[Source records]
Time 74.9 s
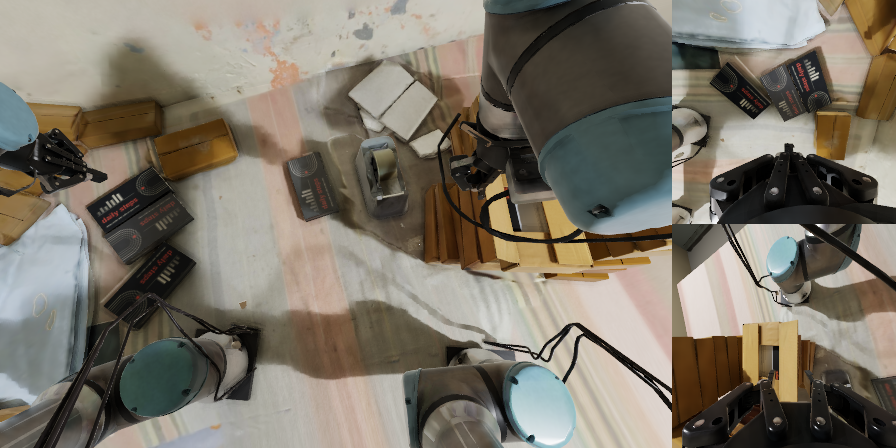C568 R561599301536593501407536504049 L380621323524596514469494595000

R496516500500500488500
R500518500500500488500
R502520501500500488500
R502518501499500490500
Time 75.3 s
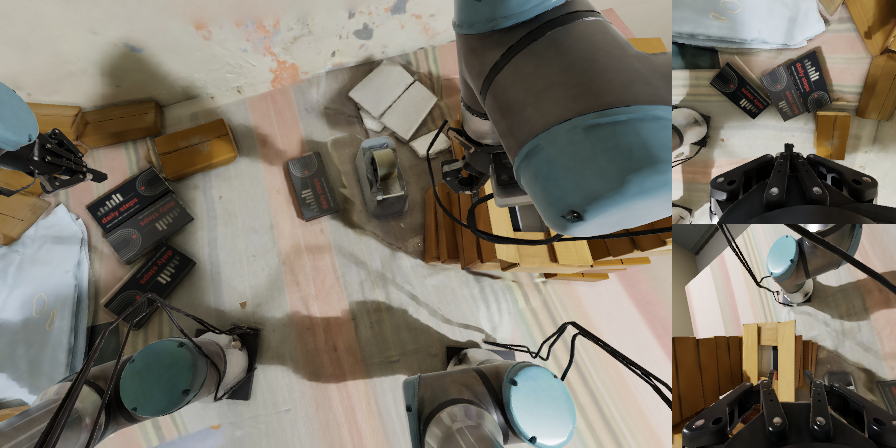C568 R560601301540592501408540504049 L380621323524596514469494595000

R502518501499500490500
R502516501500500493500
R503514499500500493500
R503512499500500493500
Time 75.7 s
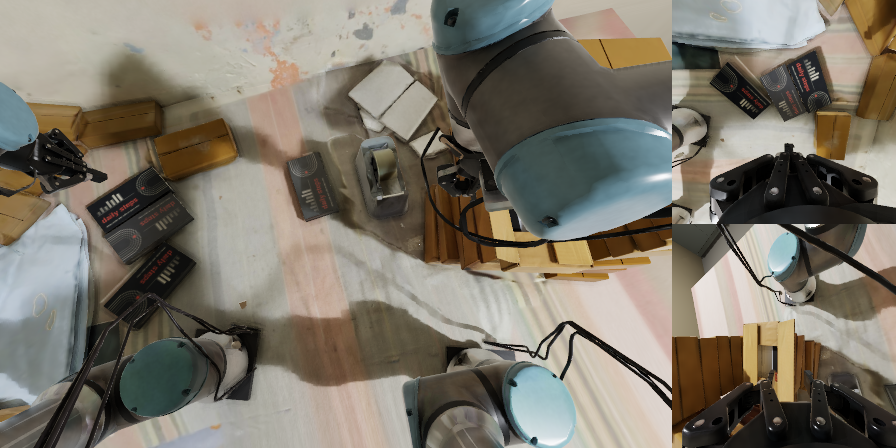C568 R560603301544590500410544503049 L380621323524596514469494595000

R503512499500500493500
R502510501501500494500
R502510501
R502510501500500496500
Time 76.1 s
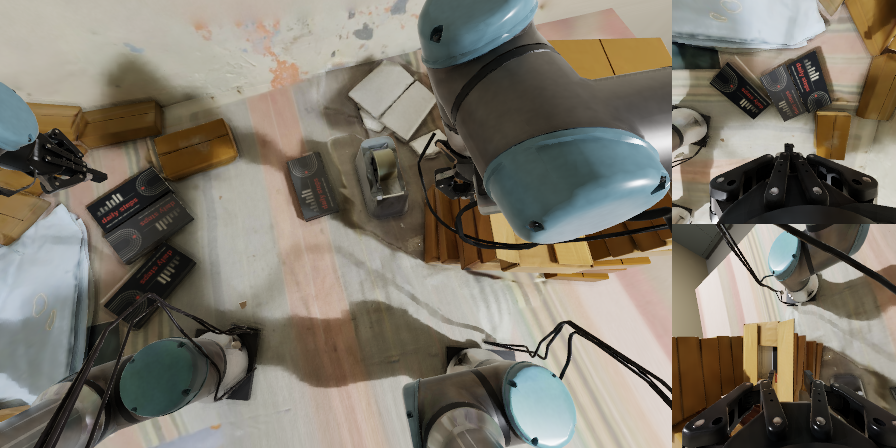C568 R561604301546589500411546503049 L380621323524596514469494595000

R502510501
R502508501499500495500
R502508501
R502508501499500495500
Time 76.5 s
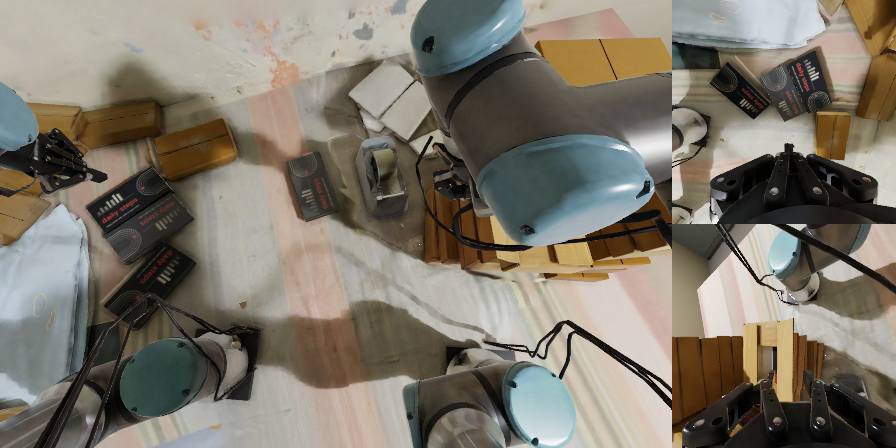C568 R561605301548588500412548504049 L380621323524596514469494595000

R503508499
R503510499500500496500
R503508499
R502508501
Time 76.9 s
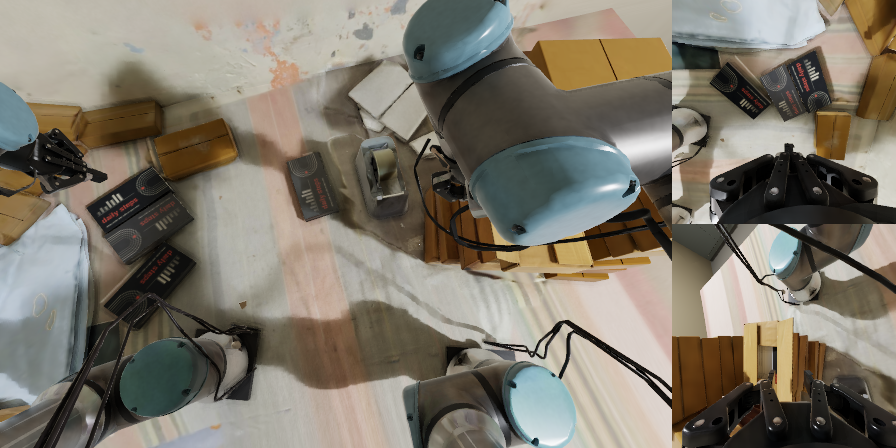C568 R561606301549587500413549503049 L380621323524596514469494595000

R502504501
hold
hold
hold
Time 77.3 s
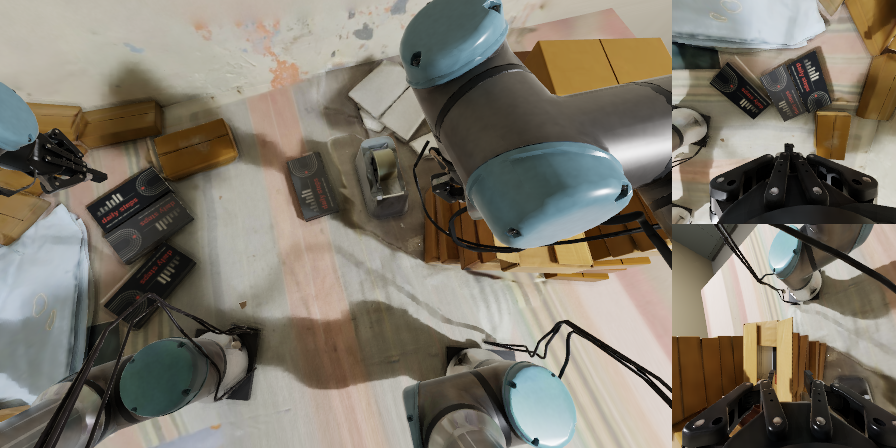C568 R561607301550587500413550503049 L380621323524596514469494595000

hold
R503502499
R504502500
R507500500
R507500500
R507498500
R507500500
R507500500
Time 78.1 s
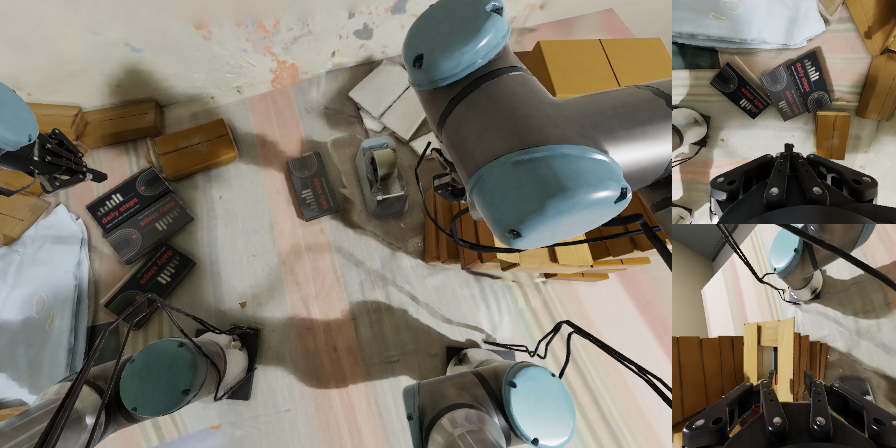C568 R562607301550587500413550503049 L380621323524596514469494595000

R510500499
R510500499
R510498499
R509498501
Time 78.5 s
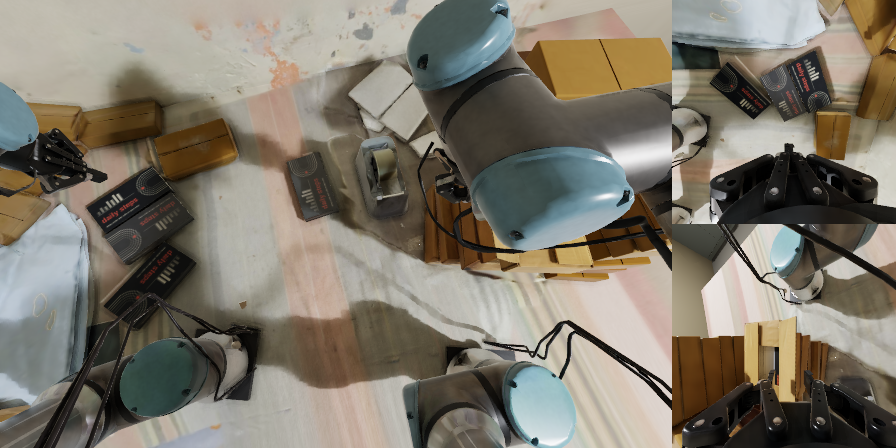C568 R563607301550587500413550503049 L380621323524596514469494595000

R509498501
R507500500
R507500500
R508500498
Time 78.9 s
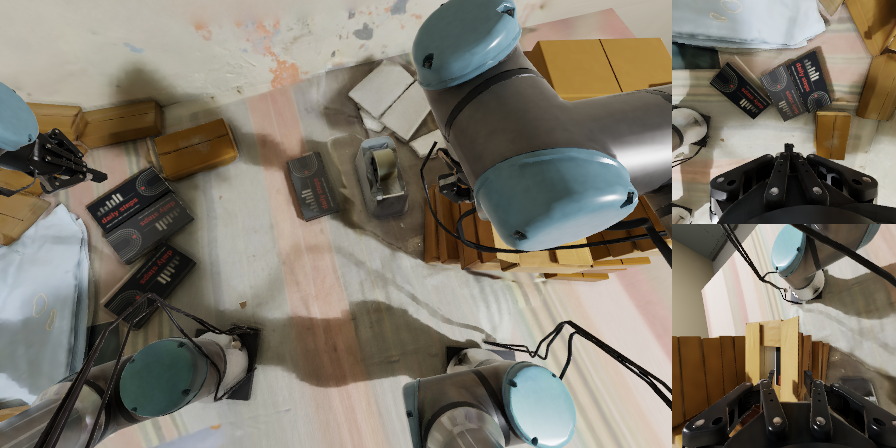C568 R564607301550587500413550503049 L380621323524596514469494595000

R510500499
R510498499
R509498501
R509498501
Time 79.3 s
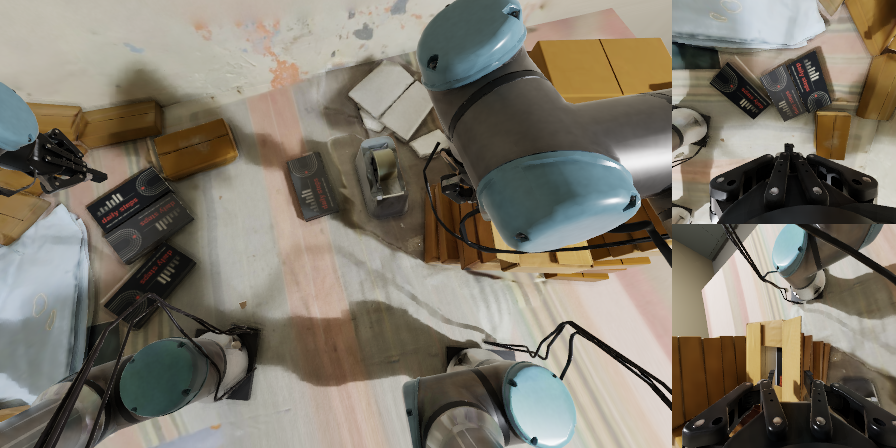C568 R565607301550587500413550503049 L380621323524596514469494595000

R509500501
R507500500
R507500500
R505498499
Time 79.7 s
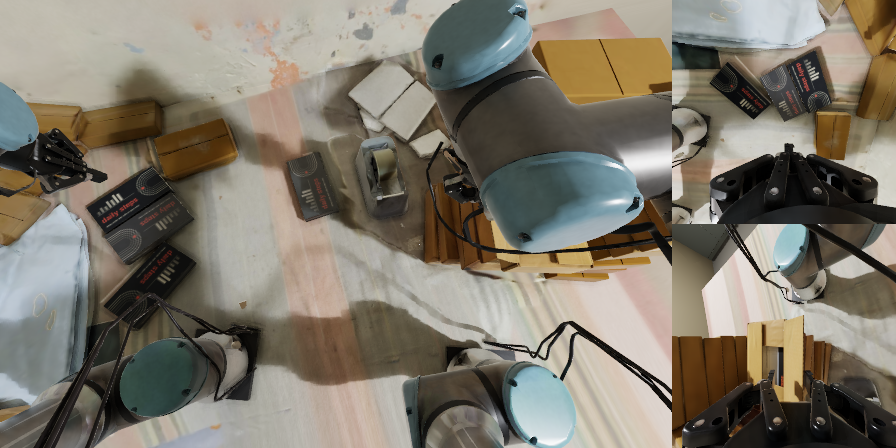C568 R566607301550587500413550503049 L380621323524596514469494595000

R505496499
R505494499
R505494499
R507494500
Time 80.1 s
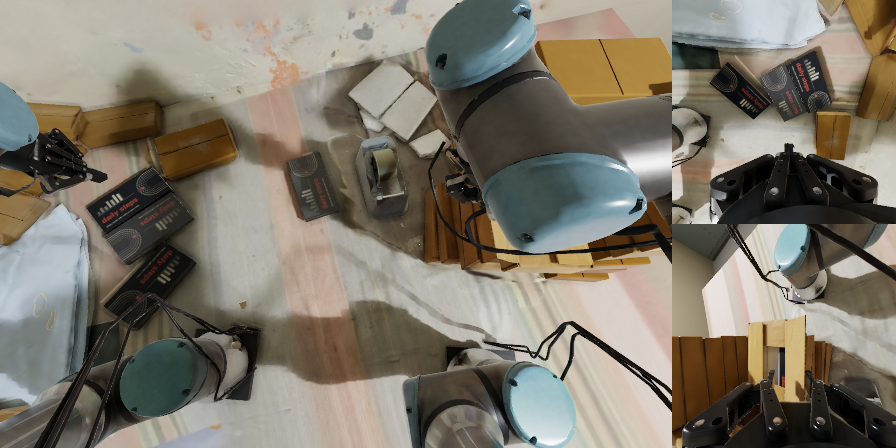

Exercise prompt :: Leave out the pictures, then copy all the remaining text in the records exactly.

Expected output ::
Time 74.9 s
C568 R561599301536593501407536504049 L380621323524596514469494595000

R496516500500500488500
R500518500500500488500
R502520501500500488500
R502518501499500490500
Time 75.3 s
C568 R560601301540592501408540504049 L380621323524596514469494595000

R502518501499500490500
R502516501500500493500
R503514499500500493500
R503512499500500493500
Time 75.7 s
C568 R560603301544590500410544503049 L380621323524596514469494595000

R503512499500500493500
R502510501501500494500
R502510501
R502510501500500496500
Time 76.1 s
C568 R561604301546589500411546503049 L380621323524596514469494595000

R502510501
R502508501499500495500
R502508501
R502508501499500495500
Time 76.5 s
C568 R561605301548588500412548504049 L380621323524596514469494595000

R503508499
R503510499500500496500
R503508499
R502508501
Time 76.9 s
C568 R561606301549587500413549503049 L380621323524596514469494595000

R502504501
hold
hold
hold
Time 77.3 s
C568 R561607301550587500413550503049 L380621323524596514469494595000

hold
R503502499
R504502500
R507500500
R507500500
R507498500
R507500500
R507500500
Time 78.1 s
C568 R562607301550587500413550503049 L380621323524596514469494595000

R510500499
R510500499
R510498499
R509498501
Time 78.5 s
C568 R563607301550587500413550503049 L380621323524596514469494595000

R509498501
R507500500
R507500500
R508500498
Time 78.9 s
C568 R564607301550587500413550503049 L380621323524596514469494595000

R510500499
R510498499
R509498501
R509498501
Time 79.3 s
C568 R565607301550587500413550503049 L380621323524596514469494595000

R509500501
R507500500
R507500500
R505498499
Time 79.7 s
C568 R566607301550587500413550503049 L380621323524596514469494595000

R505496499
R505494499
R505494499
R507494500
Time 80.1 s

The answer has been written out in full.